Через несколько минут на крыльце появился высокий и крепкий мужчина с красиво вьющимися седыми волосами и короткой полукруглой бородкой. В левой руке он держал высоко поднятую горящую лучину, правой на ходу застегивал изрядно поношенный синий кафтан. Лица его, наполовину скрытого движущимися пятнами теней, нельзя было как следует разглядеть, но в голосе прозвучало неподдельное радушие, когда он, увидев перед собою трех незнакомцев, сказал:
— Никак Господь послал мне гостей? Добро пожаловать! Что честные люди, то вижу и сам, а как звать-величать, чаю от вас узнать.
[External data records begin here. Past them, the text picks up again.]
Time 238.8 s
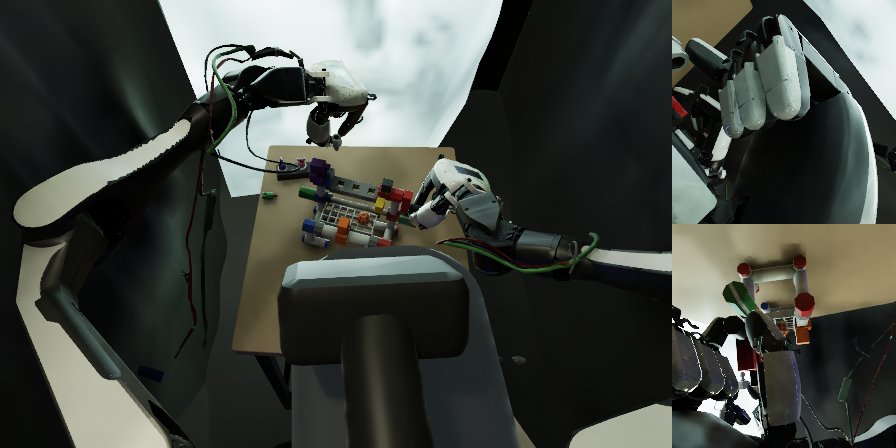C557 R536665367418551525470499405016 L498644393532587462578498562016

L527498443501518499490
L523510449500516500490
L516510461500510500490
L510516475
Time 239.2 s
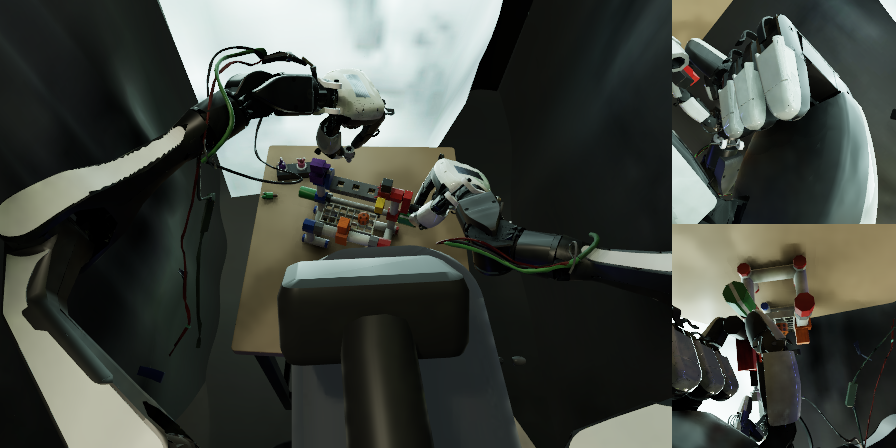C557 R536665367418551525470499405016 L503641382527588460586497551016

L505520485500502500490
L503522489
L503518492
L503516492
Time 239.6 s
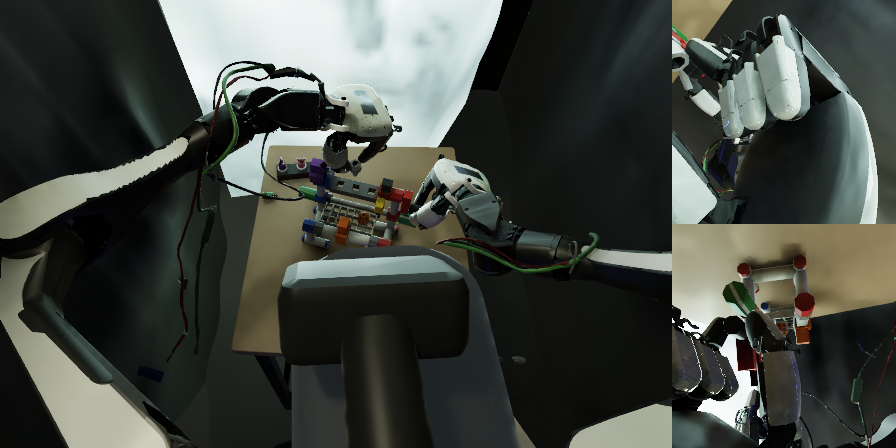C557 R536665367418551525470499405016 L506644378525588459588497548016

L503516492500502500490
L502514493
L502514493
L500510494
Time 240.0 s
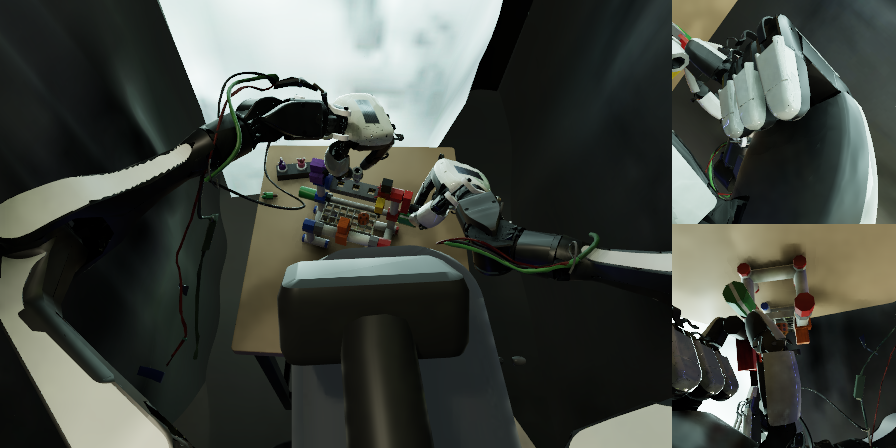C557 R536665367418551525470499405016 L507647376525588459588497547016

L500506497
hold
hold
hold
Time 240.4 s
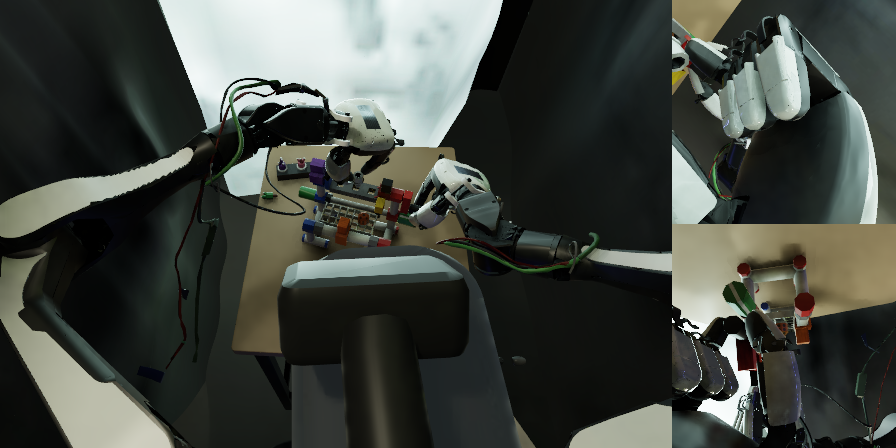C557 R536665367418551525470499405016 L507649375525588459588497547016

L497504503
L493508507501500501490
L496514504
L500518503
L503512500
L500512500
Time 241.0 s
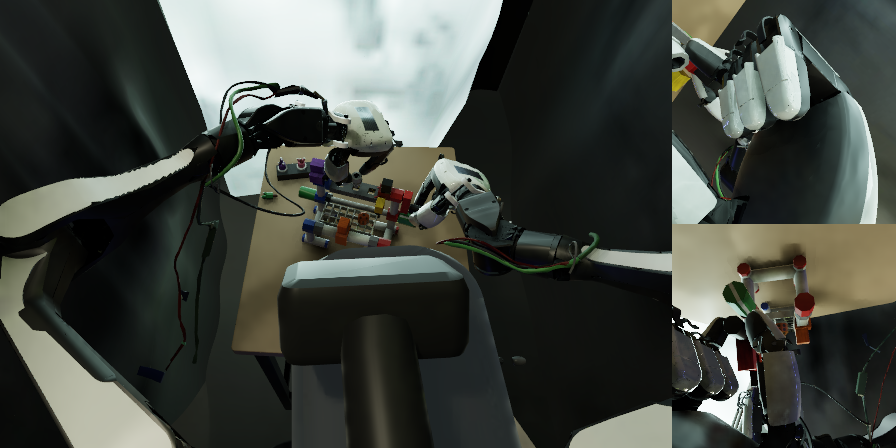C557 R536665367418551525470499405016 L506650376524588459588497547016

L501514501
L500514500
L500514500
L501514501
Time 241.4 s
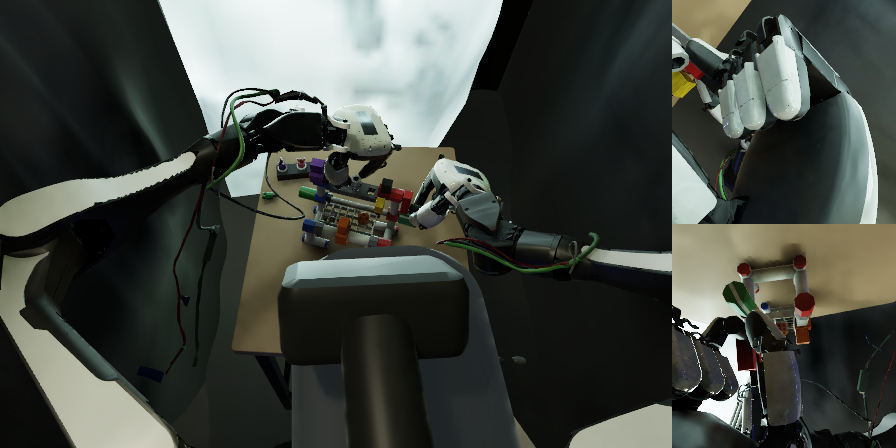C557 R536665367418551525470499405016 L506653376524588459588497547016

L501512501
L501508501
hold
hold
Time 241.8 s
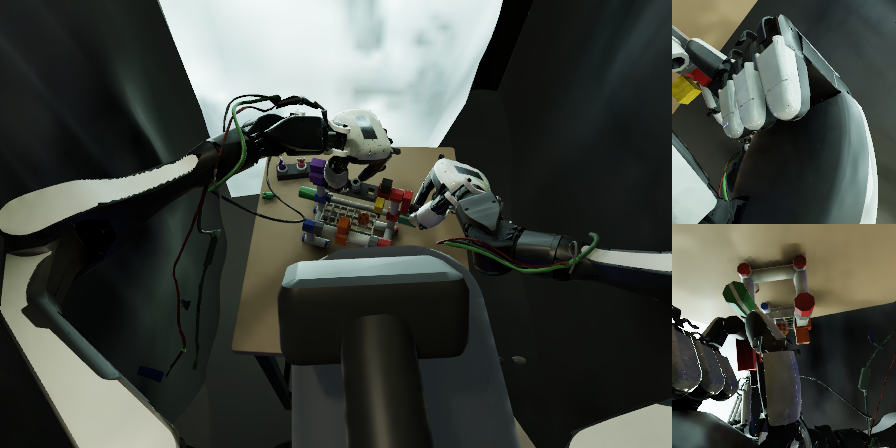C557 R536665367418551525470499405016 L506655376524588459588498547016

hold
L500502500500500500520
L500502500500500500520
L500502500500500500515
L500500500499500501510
— За привет и за ласку тебе спасибо, почтенный хозяин, — выезжая вперед, ответил Карач-мурза. — Я боярин Снежин, Иван Васильевич, и еду со своими слугами из Москвы в Карачев и далее. Да вот, в пути нас настигла ночь и конь, на беду, захромал. Ежели найдется у тебя где переспать да лошадям по охапке сена, ничего более нам и не надобно, а тебе навеки будем благодарны.
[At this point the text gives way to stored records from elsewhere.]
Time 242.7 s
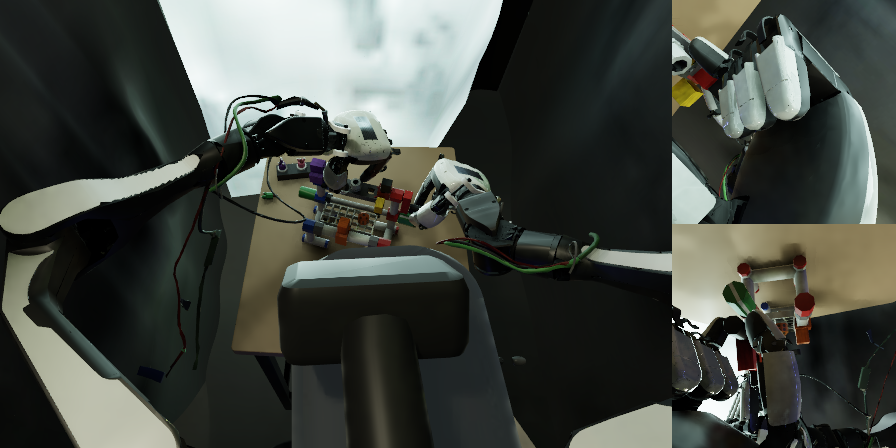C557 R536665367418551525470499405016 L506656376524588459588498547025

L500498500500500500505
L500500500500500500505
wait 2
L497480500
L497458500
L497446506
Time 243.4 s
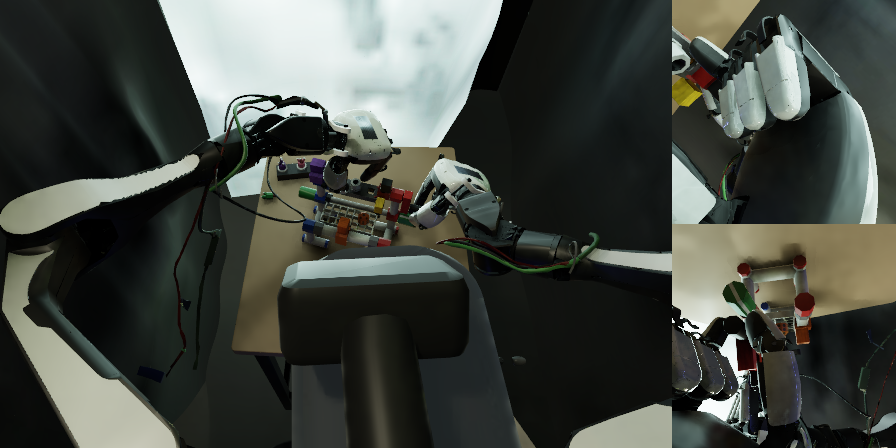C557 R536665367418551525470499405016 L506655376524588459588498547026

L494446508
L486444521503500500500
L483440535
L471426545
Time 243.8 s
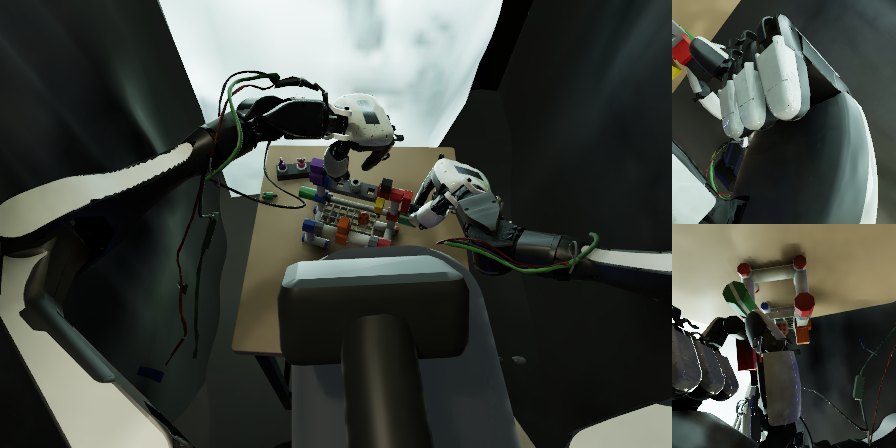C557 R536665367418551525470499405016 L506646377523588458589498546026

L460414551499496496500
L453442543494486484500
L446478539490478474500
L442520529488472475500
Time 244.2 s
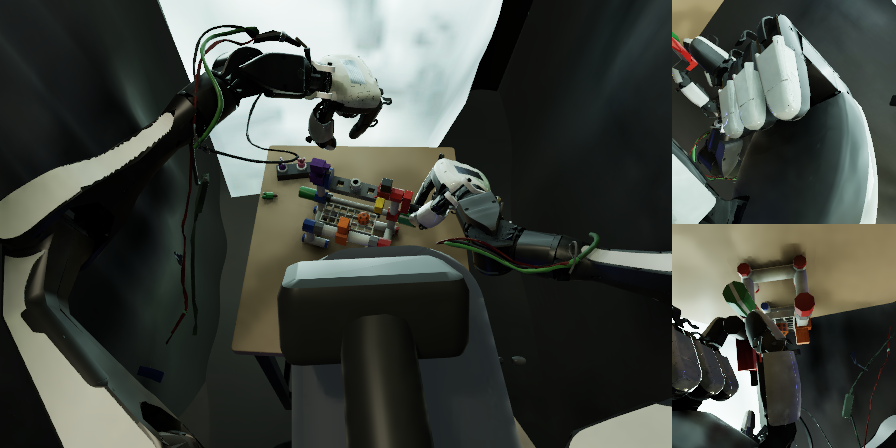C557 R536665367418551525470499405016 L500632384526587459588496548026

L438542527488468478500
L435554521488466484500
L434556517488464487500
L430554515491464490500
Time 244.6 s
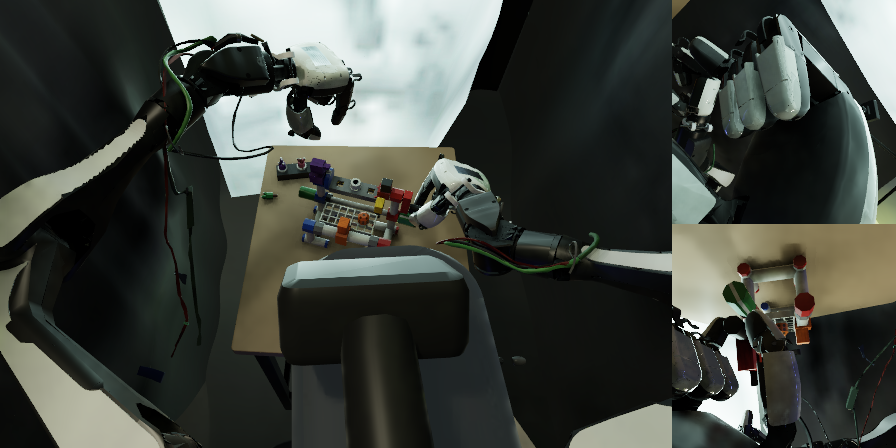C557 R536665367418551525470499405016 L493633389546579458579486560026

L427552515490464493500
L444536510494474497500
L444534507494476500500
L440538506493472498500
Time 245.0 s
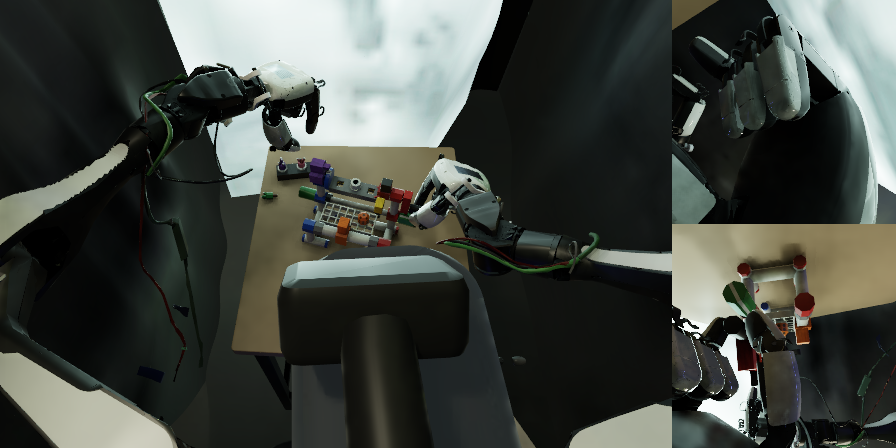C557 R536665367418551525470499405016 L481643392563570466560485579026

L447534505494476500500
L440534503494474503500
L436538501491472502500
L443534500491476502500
— Все найдется, боярин, милости прошу! Живем небогато, но голодным либо непривеченным отселе, благодарение Господу, еще никто не уходил. Сделай милость, заходи в дом, а о слугах твоих и о конях мои люди позаботятся. Эй, Игнат, слышишь? — обратился он к бородатому мужику, стоявшему у крыльца. — Чтобы все было как подобает, да перво-наперво поднеси людям с дороги по чарке, — скажи Арине Михайловне, что я велел.
— Будь надежен, Михайла Андреич, я, чай, обычай знаю.
— Ну вот. А ты, Иван Васильевич, может, в баньку с дороги-то? Как раз натоплена, я и сам только что парился. Тем временем и ужин поспеет.
— Благодарствую, боярин, — ответил Карач-мурза, не знавший, как величать собеседника, — от бани не откажусь: четыре дня почти не слезал с седла.
— Ну вот и добро! Идем, я тебя проведу. А до боярина мне далеко — зови меня без чинов, Михайлой Андреевичем.
* * *
Любит русский человек помыться-попариться, и в прежние времена пригласить званого или нечаянного гостя в баню было столь же в обычае, как предложить ему потрапезовать.
На Руси с самой глубокой древности баня была неотъемлемой принадлежностью каждого домашнего очага, и мылись в ней по возможности ежедневно, что некоторые западные историки отмечают с иронией, как своего рода блажь или чудачество, тем лишний раз подтверждая достоверность факта, о котором сохранилось немало и других исторических свидетельств.
Древнейшее из них, записанное одним из греческих авторов III века и переведенное на славянский язык нашими первыми летописцами, принадлежит апостолу Андрею Первозванному, как известно, проповедовавшему христианство в восточнославянских и скифских землях[241]. Вот что он рассказывал, возвратившись оттуда: «Дивно видех аз само, словеньскою землею идучи, бани древенны зело натоплены. И людие тамо совлокут с ся одежды и остануться нази, и облеюти ся квасом, и, взяв прутие младое, биют ся сами, и тако ся добьют, едва вылезут живы, и облеют ся водою студеною, и тогды оживут. И то творят по все дни, — мовение себе, а не мучение»[242].